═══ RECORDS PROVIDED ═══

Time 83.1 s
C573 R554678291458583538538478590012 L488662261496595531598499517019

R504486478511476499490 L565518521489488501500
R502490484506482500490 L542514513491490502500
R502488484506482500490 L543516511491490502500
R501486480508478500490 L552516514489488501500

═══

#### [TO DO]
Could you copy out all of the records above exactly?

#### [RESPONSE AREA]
Time 83.1 s
C573 R554678291458583538538478590012 L488662261496595531598499517019

R504486478511476499490 L565518521489488501500
R502490484506482500490 L542514513491490502500
R502488484506482500490 L543516511491490502500
R501486480508478500490 L552516514489488501500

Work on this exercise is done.